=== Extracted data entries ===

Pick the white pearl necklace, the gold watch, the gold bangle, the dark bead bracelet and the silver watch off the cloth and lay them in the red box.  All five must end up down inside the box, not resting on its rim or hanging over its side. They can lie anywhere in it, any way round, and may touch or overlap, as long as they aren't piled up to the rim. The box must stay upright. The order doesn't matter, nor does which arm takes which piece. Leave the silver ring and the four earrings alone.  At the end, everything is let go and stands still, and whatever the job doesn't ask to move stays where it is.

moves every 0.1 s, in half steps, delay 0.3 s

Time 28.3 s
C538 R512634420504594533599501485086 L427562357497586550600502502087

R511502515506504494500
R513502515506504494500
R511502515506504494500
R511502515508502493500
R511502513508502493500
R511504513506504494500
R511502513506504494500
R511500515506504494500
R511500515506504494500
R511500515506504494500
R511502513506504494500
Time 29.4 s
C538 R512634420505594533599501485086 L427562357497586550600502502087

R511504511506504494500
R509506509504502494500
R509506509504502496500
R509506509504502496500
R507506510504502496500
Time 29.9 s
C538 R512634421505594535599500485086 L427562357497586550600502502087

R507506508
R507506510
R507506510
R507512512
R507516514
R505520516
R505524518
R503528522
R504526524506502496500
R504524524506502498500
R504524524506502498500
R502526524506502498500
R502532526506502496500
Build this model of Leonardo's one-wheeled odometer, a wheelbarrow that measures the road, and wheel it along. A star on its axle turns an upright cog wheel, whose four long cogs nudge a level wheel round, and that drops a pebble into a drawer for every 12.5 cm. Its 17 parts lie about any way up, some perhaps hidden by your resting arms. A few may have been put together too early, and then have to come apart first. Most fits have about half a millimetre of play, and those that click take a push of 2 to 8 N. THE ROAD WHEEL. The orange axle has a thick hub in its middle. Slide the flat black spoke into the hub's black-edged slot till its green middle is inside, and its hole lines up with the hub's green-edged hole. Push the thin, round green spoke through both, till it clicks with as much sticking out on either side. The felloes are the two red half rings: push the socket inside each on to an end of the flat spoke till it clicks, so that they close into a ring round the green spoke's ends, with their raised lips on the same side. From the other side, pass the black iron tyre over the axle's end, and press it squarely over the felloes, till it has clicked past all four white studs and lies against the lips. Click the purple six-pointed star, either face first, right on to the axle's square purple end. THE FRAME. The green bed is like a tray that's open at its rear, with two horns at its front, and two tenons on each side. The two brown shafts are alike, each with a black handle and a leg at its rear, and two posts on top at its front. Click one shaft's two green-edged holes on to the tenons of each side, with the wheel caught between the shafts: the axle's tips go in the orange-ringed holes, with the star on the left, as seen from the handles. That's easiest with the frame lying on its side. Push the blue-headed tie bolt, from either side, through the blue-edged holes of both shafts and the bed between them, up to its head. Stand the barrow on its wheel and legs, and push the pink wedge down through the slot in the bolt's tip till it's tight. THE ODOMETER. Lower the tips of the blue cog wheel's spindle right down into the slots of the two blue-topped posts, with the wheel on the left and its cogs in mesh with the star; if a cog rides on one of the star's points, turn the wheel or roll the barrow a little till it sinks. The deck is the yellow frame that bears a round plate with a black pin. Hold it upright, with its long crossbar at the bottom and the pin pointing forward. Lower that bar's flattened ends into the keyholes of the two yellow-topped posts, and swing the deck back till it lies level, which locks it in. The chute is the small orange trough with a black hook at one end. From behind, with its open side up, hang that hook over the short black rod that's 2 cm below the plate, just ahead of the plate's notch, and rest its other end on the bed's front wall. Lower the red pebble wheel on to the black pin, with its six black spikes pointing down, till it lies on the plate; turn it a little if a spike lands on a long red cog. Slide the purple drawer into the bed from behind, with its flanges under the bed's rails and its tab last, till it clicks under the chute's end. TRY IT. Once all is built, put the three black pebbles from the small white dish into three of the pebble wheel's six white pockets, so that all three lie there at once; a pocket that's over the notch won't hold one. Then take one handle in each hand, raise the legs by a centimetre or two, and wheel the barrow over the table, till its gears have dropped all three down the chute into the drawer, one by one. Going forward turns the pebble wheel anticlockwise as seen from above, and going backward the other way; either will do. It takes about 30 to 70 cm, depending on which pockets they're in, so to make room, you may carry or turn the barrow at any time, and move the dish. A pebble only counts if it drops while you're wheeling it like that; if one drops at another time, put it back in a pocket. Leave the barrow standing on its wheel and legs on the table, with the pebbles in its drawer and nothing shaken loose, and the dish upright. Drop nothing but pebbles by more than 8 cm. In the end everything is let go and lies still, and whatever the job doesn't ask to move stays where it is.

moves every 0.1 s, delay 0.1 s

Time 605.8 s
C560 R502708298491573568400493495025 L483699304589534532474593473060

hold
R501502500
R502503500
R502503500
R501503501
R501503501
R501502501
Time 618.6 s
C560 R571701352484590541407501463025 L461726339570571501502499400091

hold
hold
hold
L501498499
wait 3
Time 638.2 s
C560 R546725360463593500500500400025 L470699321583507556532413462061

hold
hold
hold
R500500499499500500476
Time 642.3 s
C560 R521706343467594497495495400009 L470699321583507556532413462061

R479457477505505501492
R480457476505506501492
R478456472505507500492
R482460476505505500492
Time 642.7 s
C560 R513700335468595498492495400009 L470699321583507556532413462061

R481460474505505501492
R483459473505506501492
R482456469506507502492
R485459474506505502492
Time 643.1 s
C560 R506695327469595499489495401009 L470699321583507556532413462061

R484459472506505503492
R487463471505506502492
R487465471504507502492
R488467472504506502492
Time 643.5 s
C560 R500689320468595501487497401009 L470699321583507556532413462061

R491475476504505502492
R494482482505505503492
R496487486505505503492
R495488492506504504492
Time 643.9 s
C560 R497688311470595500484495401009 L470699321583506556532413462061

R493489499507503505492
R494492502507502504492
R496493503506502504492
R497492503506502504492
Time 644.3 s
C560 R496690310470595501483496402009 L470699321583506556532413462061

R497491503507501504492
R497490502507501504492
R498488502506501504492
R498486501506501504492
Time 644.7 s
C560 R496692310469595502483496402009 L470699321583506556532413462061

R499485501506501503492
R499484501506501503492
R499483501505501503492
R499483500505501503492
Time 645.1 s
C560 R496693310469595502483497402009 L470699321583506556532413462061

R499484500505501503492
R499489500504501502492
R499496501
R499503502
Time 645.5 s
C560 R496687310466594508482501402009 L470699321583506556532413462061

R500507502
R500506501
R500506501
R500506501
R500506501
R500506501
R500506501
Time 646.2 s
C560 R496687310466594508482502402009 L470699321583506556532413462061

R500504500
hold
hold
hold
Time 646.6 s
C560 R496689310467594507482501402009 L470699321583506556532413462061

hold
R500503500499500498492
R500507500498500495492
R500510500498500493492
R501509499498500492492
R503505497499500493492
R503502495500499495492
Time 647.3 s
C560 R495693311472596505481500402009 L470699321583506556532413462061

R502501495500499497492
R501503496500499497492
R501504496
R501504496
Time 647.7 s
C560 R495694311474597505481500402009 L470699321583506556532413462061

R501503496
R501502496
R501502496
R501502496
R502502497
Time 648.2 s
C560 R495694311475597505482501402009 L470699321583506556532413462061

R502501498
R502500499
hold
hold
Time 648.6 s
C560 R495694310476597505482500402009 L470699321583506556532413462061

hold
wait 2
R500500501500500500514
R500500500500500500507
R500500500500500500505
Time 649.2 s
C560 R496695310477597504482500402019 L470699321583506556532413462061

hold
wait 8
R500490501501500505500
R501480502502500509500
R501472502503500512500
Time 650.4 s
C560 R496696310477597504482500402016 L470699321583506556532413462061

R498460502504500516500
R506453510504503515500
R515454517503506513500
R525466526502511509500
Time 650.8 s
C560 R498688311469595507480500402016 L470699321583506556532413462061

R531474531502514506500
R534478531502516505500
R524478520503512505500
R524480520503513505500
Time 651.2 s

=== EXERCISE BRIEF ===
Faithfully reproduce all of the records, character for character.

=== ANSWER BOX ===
Pick the white pearl necklace, the gold watch, the gold bangle, the dark bead bracelet and the silver watch off the cloth and lay them in the red box.  All five must end up down inside the box, not resting on its rim or hanging over its side. They can lie anywhere in it, any way round, and may touch or overlap, as long as they aren't piled up to the rim. The box must stay upright. The order doesn't matter, nor does which arm takes which piece. Leave the silver ring and the four earrings alone.  At the end, everything is let go and stands still, and whatever the job doesn't ask to move stays where it is.

moves every 0.1 s, in half steps, delay 0.3 s

Time 28.3 s
C538 R512634420504594533599501485086 L427562357497586550600502502087

R511502515506504494500
R513502515506504494500
R511502515506504494500
R511502515508502493500
R511502513508502493500
R511504513506504494500
R511502513506504494500
R511500515506504494500
R511500515506504494500
R511500515506504494500
R511502513506504494500
Time 29.4 s
C538 R512634420505594533599501485086 L427562357497586550600502502087

R511504511506504494500
R509506509504502494500
R509506509504502496500
R509506509504502496500
R507506510504502496500
Time 29.9 s
C538 R512634421505594535599500485086 L427562357497586550600502502087

R507506508
R507506510
R507506510
R507512512
R507516514
R505520516
R505524518
R503528522
R504526524506502496500
R504524524506502498500
R504524524506502498500
R502526524506502498500
R502532526506502496500
Build this model of Leonardo's one-wheeled odometer, a wheelbarrow that measures the road, and wheel it along. A star on its axle turns an upright cog wheel, whose four long cogs nudge a level wheel round, and that drops a pebble into a drawer for every 12.5 cm. Its 17 parts lie about any way up, some perhaps hidden by your resting arms. A few may have been put together too early, and then have to come apart first. Most fits have about half a millimetre of play, and those that click take a push of 2 to 8 N. THE ROAD WHEEL. The orange axle has a thick hub in its middle. Slide the flat black spoke into the hub's black-edged slot till its green middle is inside, and its hole lines up with the hub's green-edged hole. Push the thin, round green spoke through both, till it clicks with as much sticking out on either side. The felloes are the two red half rings: push the socket inside each on to an end of the flat spoke till it clicks, so that they close into a ring round the green spoke's ends, with their raised lips on the same side. From the other side, pass the black iron tyre over the axle's end, and press it squarely over the felloes, till it has clicked past all four white studs and lies against the lips. Click the purple six-pointed star, either face first, right on to the axle's square purple end. THE FRAME. The green bed is like a tray that's open at its rear, with two horns at its front, and two tenons on each side. The two brown shafts are alike, each with a black handle and a leg at its rear, and two posts on top at its front. Click one shaft's two green-edged holes on to the tenons of each side, with the wheel caught between the shafts: the axle's tips go in the orange-ringed holes, with the star on the left, as seen from the handles. That's easiest with the frame lying on its side. Push the blue-headed tie bolt, from either side, through the blue-edged holes of both shafts and the bed between them, up to its head. Stand the barrow on its wheel and legs, and push the pink wedge down through the slot in the bolt's tip till it's tight. THE ODOMETER. Lower the tips of the blue cog wheel's spindle right down into the slots of the two blue-topped posts, with the wheel on the left and its cogs in mesh with the star; if a cog rides on one of the star's points, turn the wheel or roll the barrow a little till it sinks. The deck is the yellow frame that bears a round plate with a black pin. Hold it upright, with its long crossbar at the bottom and the pin pointing forward. Lower that bar's flattened ends into the keyholes of the two yellow-topped posts, and swing the deck back till it lies level, which locks it in. The chute is the small orange trough with a black hook at one end. From behind, with its open side up, hang that hook over the short black rod that's 2 cm below the plate, just ahead of the plate's notch, and rest its other end on the bed's front wall. Lower the red pebble wheel on to the black pin, with its six black spikes pointing down, till it lies on the plate; turn it a little if a spike lands on a long red cog. Slide the purple drawer into the bed from behind, with its flanges under the bed's rails and its tab last, till it clicks under the chute's end. TRY IT. Once all is built, put the three black pebbles from the small white dish into three of the pebble wheel's six white pockets, so that all three lie there at once; a pocket that's over the notch won't hold one. Then take one handle in each hand, raise the legs by a centimetre or two, and wheel the barrow over the table, till its gears have dropped all three down the chute into the drawer, one by one. Going forward turns the pebble wheel anticlockwise as seen from above, and going backward the other way; either will do. It takes about 30 to 70 cm, depending on which pockets they're in, so to make room, you may carry or turn the barrow at any time, and move the dish. A pebble only counts if it drops while you're wheeling it like that; if one drops at another time, put it back in a pocket. Leave the barrow standing on its wheel and legs on the table, with the pebbles in its drawer and nothing shaken loose, and the dish upright. Drop nothing but pebbles by more than 8 cm. In the end everything is let go and lies still, and whatever the job doesn't ask to move stays where it is.

moves every 0.1 s, delay 0.1 s

Time 605.8 s
C560 R502708298491573568400493495025 L483699304589534532474593473060

hold
R501502500
R502503500
R502503500
R501503501
R501503501
R501502501
Time 618.6 s
C560 R571701352484590541407501463025 L461726339570571501502499400091

hold
hold
hold
L501498499
wait 3
Time 638.2 s
C560 R546725360463593500500500400025 L470699321583507556532413462061

hold
hold
hold
R500500499499500500476
Time 642.3 s
C560 R521706343467594497495495400009 L470699321583507556532413462061

R479457477505505501492
R480457476505506501492
R478456472505507500492
R482460476505505500492
Time 642.7 s
C560 R513700335468595498492495400009 L470699321583507556532413462061

R481460474505505501492
R483459473505506501492
R482456469506507502492
R485459474506505502492
Time 643.1 s
C560 R506695327469595499489495401009 L470699321583507556532413462061

R484459472506505503492
R487463471505506502492
R487465471504507502492
R488467472504506502492
Time 643.5 s
C560 R500689320468595501487497401009 L470699321583507556532413462061

R491475476504505502492
R494482482505505503492
R496487486505505503492
R495488492506504504492
Time 643.9 s
C560 R497688311470595500484495401009 L470699321583506556532413462061

R493489499507503505492
R494492502507502504492
R496493503506502504492
R497492503506502504492
Time 644.3 s
C560 R496690310470595501483496402009 L470699321583506556532413462061

R497491503507501504492
R497490502507501504492
R498488502506501504492
R498486501506501504492
Time 644.7 s
C560 R496692310469595502483496402009 L470699321583506556532413462061

R499485501506501503492
R499484501506501503492
R499483501505501503492
R499483500505501503492
Time 645.1 s
C560 R496693310469595502483497402009 L470699321583506556532413462061

R499484500505501503492
R499489500504501502492
R499496501
R499503502
Time 645.5 s
C560 R496687310466594508482501402009 L470699321583506556532413462061

R500507502
R500506501
R500506501
R500506501
R500506501
R500506501
R500506501
Time 646.2 s
C560 R496687310466594508482502402009 L470699321583506556532413462061

R500504500
hold
hold
hold
Time 646.6 s
C560 R496689310467594507482501402009 L470699321583506556532413462061

hold
R500503500499500498492
R500507500498500495492
R500510500498500493492
R501509499498500492492
R503505497499500493492
R503502495500499495492
Time 647.3 s
C560 R495693311472596505481500402009 L470699321583506556532413462061

R502501495500499497492
R501503496500499497492
R501504496
R501504496
Time 647.7 s
C560 R495694311474597505481500402009 L470699321583506556532413462061

R501503496
R501502496
R501502496
R501502496
R502502497
Time 648.2 s
C560 R495694311475597505482501402009 L470699321583506556532413462061

R502501498
R502500499
hold
hold
Time 648.6 s
C560 R495694310476597505482500402009 L470699321583506556532413462061

hold
wait 2
R500500501500500500514
R500500500500500500507
R500500500500500500505
Time 649.2 s
C560 R496695310477597504482500402019 L470699321583506556532413462061

hold
wait 8
R500490501501500505500
R501480502502500509500
R501472502503500512500
Time 650.4 s
C560 R496696310477597504482500402016 L470699321583506556532413462061

R498460502504500516500
R506453510504503515500
R515454517503506513500
R525466526502511509500
Time 650.8 s
C560 R498688311469595507480500402016 L470699321583506556532413462061

R531474531502514506500
R534478531502516505500
R524478520503512505500
R524480520503513505500
Time 651.2 s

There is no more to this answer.